“Look, this is a mistake,” she insisted. “I don’t belong here.”
Leon laughed in her face. “Lady, you remember the snake up there, the one that sent you down? I know the snake. The snake’s a friend of mine. The snake don’t make mistakes.” He snickered to himself for several minutes, finding the remark much more clever than it really had been.
“Anyway,” Leon said, picking up his pitchfork, “I gotta turn you over.” He poked at her, rolling her over until she was face-down in the burning sands.
She said something angry and muffled.
“Ah, quitcher whinin’,” Leon said. “I know, I know. You’re in eternal torment, you’re in agony, you can’t bear it yadda yadda yadda. Guess what: that’s what Hell is for. You’re here to be in pain, you’re not supposed to like it.” He paused, reflecting. “Well, I mean, I like it. I wanna be in charge of it someday, and I will be, soon as I can cut out that weasel of an undersecretary Screwbolt and take over Circle Nine-”

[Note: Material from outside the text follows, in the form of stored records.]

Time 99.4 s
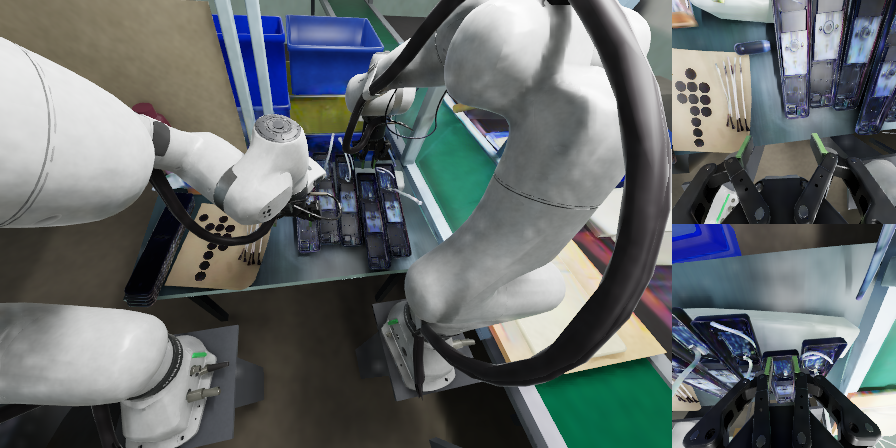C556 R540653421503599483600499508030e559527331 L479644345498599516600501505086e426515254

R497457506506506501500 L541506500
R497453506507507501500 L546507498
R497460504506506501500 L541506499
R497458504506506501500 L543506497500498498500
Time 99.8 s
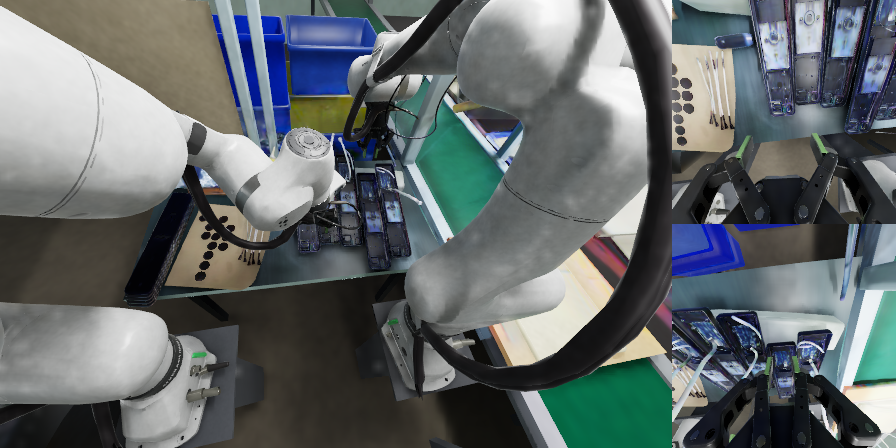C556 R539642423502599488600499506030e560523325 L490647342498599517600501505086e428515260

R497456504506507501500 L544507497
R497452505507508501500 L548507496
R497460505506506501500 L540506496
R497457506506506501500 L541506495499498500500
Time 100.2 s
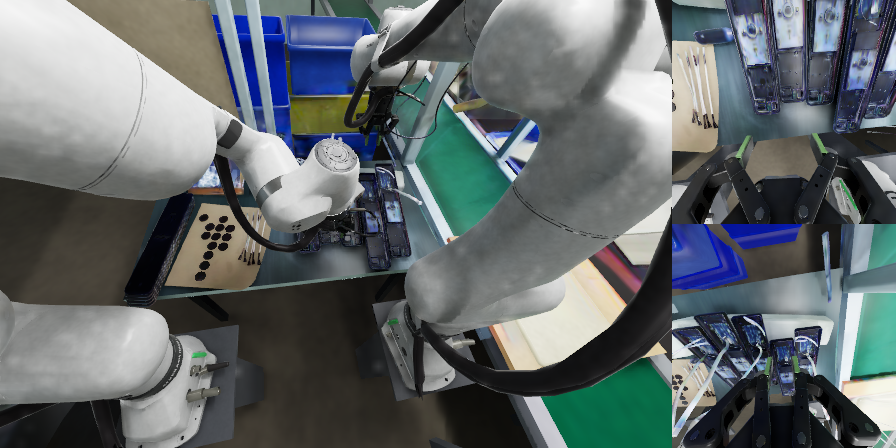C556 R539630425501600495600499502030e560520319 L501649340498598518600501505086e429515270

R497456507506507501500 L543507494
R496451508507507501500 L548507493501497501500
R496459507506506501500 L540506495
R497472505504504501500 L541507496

She said something again, still muffled, but calmer this time.
Leon rolled his eyes. He hadn’t been lying that time; he really did like his job, but sometimes the tormentees gave him a pain. Reluctantly he pushed her over. “All right,” he said, “What? What?”

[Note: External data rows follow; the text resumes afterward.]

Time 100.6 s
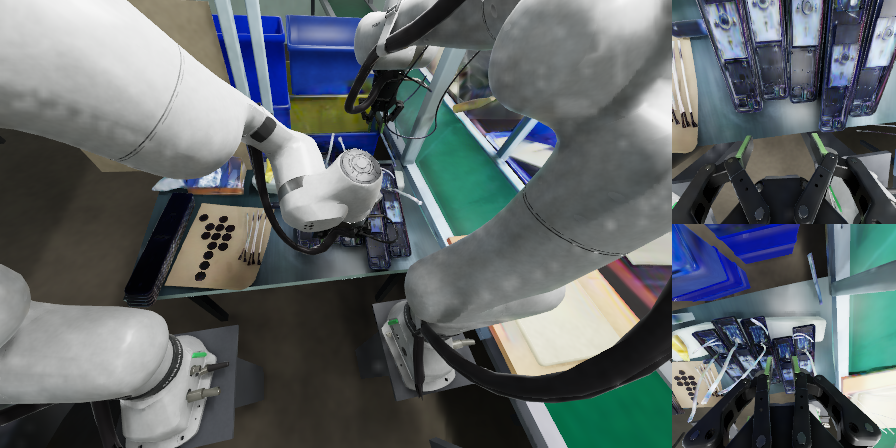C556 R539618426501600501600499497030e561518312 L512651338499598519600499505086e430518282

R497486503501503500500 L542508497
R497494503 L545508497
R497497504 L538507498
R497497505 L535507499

“You misunderstand,” she said. “You think I’m here because of blasphemy.”
“Yeah,” said Leon. “You called a Thunder God a name I gotta check the regs to see if I can even say down here!"”
“Not quite,” she said. “I got into an argument with my father, lost my temper, said some things which I regret especially now, and walked out.”
“Your-hey, that wasn’t in the-what kinda stupid-”
“Yes,” she said, cutting short Leon’s spluttering attempt to make sense of the situation, “I am Thrud, daughter of Thor. Therefore my true crime was a betrayal of family, therefore I should be in Circle Nine.”
Leon gaped. “Wait-you want to be stuck lower down?”
“Yes,” Thrud said.
Leon thought it over, which hurt. He couldn’t see the problem, even though he was almost certain there had to be one. “Alright, have it your way,” he said, and pulled her up from the burning sands. “One lake of solid ice, comin’ right up.”
Thrud said nothing. She would continue to say nothing all the way down through Circles Seven and Eight and as she was locked fast into the unending depths of the frozen lake in the very depths of the Infernal Regions. Inside, however, she began repeating one word.
Mlrning. Mlrning. Mlrning.
“Well, see ya never,” Leon said, climbing out of a crack in the ice. He didn’t much care for Circle Nine: too cold. When he was in charge of the place, he’d see if he couldn’t melt things up maybe just a bit-
In the distance, somewhere amidst the misty shadows of the eternal lake, he heard a sudden thunderous crash.
“What the-”
A shovel flew out of the darkness and whacked him across the head. Before he even had time to yelp it had flipped down and smacked the ice with a terrible crack. Thrud emerged and the shovel leaped to her hand.
“Hey!” Leon said. “You can’t-”
“Can,” Thrud said. “For I am Thrud, daughter of Thor, and I wield his mighty shovel Mlrning, with which he sweeps the very snows of Asgard off the Bifrost!” She hefted it aloft, and a beam of shining light shot from its blade and smote Leon, blasting him clean across the lake and freezing him solid on the other side.
“I believe,” she said, with a small smile, “it is I who will see you never.” Then Thrud, daughter of Thor, raised the mighty shovel Mlrning and rose away through the Infernal Regions and high into the stars.